Bitte hier eure Beiträge vom Anfang des Buches bis Seite 99.

Falls jemand eine andere Ausgabe liest: dieser erste Abschnitt endet mit den Worten Die anderen gingen nun langsam am Seil entlang vorwärts.

Hathor
17.01.2009, 12:57
Dann mach ich mal den Anfang...

Der Roman hat mich sofort in seinen Bann geschlagen. Ich habe mich gleichsam in die Geschichte hineinfallen lassen. Meiner Meinung nach - und das sage ich jetzt schon, nach knapp 100 Seiten, die ich von Saramago gelesen habe - ist diesem Autor zu Recht die höchste Anerkennung für einen Schriftsteller zuerkannt worden.

Eigentlich finde ich es normalerweise sehr anstrengend, so lange Sätze zu lesen, ohne Anführungszeichen und Gedanken und direkte Rede mischend. Aber in diesem Fall empfinde ich es als tolles Stilmittel, das die Eigenart des Romanes noch verstärkt.
Saramagos Stil erinnert mich von der Ausdruckskraft ein bisschen an Kafka, allerdings ohne dessen satirischen Pessimismus und dann wieder an Javier Marias (kennt den jemand? - kann ich sehr empfehlen).

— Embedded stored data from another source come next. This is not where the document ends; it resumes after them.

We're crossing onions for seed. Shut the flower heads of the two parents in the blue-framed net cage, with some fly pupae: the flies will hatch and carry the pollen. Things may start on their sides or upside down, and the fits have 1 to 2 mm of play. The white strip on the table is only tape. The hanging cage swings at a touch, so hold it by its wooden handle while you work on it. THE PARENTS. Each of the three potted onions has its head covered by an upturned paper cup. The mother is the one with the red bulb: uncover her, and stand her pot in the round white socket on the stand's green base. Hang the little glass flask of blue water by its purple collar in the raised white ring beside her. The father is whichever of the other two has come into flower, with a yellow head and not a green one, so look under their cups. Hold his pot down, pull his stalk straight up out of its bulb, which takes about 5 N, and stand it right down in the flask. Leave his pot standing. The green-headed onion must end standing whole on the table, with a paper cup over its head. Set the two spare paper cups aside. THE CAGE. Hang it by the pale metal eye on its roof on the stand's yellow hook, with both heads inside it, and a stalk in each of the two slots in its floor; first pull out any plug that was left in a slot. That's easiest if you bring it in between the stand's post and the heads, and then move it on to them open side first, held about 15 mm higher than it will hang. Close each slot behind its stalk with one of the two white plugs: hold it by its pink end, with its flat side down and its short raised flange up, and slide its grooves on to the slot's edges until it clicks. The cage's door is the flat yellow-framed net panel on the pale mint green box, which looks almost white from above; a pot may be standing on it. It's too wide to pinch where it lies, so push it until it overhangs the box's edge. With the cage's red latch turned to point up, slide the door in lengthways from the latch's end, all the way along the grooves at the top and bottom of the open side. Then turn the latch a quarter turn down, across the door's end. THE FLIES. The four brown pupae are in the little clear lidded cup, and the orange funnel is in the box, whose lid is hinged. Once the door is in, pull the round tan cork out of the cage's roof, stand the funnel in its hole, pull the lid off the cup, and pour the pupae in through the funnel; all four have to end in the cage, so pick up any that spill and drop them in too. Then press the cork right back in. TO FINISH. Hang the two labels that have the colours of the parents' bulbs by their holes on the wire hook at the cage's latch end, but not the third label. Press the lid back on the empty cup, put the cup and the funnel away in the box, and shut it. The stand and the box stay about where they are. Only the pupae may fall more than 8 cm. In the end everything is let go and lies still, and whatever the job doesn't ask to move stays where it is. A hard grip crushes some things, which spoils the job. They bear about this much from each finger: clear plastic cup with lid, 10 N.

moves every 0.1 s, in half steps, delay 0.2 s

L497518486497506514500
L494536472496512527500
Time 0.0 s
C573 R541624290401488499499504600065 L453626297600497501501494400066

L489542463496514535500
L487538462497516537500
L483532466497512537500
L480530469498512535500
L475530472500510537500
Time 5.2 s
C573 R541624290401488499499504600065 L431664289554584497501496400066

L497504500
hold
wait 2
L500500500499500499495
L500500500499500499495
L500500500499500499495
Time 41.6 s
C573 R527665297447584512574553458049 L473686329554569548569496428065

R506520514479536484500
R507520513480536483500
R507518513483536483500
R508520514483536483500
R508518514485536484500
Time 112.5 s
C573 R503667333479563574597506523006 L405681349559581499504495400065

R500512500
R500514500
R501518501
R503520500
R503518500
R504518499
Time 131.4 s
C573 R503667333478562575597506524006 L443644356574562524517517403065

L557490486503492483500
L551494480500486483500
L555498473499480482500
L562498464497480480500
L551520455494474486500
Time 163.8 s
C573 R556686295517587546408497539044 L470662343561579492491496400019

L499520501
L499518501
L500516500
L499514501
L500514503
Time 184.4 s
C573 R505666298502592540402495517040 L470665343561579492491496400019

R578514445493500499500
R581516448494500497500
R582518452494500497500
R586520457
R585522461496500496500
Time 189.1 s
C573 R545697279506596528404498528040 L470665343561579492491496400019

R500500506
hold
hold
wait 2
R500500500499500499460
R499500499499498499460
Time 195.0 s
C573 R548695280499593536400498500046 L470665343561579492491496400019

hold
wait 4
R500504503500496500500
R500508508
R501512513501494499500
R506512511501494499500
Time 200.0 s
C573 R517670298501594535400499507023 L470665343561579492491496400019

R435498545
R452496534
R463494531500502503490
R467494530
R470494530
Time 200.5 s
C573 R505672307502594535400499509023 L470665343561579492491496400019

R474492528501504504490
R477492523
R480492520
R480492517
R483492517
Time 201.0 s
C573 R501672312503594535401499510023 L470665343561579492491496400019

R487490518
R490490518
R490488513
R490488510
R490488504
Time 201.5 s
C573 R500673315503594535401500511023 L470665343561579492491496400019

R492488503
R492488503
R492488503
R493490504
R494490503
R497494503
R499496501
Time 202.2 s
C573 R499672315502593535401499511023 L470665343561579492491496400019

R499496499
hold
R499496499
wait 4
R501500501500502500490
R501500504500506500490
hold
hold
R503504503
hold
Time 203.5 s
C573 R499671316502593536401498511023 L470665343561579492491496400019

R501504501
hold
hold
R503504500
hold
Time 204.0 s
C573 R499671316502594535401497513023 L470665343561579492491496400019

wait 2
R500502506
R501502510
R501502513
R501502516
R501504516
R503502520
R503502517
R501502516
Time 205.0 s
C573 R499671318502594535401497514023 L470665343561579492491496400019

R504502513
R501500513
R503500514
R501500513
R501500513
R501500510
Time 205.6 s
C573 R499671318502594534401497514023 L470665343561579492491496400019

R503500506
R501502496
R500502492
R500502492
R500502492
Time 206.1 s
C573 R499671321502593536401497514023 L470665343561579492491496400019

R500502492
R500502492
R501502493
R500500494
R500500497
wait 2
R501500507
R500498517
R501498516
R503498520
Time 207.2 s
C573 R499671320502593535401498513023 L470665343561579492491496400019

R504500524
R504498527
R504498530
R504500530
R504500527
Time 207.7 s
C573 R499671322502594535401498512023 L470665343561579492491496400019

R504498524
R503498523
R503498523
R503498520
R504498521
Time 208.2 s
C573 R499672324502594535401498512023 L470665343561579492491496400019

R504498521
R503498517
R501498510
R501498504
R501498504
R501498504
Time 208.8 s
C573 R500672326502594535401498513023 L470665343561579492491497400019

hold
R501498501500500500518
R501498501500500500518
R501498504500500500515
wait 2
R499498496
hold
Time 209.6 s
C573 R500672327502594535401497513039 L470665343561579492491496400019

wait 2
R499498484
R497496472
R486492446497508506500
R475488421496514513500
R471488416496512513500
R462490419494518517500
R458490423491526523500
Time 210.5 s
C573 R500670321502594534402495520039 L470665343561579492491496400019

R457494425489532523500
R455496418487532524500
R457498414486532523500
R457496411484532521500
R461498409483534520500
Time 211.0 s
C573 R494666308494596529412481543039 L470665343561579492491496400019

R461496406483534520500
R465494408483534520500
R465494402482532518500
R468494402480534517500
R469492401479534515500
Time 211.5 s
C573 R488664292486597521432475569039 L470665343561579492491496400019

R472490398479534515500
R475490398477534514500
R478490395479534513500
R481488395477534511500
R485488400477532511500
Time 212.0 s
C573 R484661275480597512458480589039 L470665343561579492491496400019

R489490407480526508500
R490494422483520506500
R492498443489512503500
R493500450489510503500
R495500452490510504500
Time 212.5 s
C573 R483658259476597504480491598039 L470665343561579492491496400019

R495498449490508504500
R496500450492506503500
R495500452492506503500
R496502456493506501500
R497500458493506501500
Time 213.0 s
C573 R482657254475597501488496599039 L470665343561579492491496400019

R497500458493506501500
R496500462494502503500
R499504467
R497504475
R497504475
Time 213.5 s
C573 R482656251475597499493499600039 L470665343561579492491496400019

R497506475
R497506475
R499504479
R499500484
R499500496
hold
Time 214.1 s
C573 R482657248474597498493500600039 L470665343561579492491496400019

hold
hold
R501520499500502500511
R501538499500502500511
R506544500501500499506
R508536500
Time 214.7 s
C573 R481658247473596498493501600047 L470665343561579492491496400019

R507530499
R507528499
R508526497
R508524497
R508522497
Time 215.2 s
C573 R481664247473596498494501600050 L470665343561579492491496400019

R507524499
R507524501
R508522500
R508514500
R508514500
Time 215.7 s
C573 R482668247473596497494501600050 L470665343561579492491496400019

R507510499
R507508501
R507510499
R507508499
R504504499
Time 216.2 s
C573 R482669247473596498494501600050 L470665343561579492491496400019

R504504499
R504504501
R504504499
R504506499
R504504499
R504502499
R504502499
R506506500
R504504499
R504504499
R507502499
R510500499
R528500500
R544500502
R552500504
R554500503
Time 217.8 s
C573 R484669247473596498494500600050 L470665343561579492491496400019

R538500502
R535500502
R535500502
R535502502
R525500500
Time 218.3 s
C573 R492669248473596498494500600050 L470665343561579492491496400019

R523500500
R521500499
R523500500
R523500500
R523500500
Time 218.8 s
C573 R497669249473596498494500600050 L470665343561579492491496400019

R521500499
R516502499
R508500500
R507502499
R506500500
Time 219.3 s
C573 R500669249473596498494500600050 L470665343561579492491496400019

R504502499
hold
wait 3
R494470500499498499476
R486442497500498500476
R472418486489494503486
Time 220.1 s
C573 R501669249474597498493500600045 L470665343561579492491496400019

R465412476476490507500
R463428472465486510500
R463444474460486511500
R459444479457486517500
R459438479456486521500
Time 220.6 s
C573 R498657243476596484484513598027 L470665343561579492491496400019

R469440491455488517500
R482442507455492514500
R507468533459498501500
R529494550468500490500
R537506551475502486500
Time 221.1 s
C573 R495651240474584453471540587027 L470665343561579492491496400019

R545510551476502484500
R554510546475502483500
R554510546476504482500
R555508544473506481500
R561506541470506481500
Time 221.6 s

Zum Inhalt: es gibt ein paar Stellen, die haben mich ziemlich beeindruckt. Natürlich das Grundthema. Aber das ist ja auch die Ursache, warum ich das Buch überhaupt lese. Ich war fasziniert von der Idee, Blindheit breite sich epidemieartig aus.

Und die seltsame Art der Blindheit:
Wie ein Licht, das angeht.

Also keine Dunkelheit, die man landläufig mit Blindheit assoziiert, sondert absolute Weiße.
Wie interpretiert ihr das? Mir drängt sich da auf, dass es sowas wie ein Zuviel an Sehen ist. Klingt vielleicht blöd, aber war wirklich mein erster Gedanke, der mich nicht mehr loslässt.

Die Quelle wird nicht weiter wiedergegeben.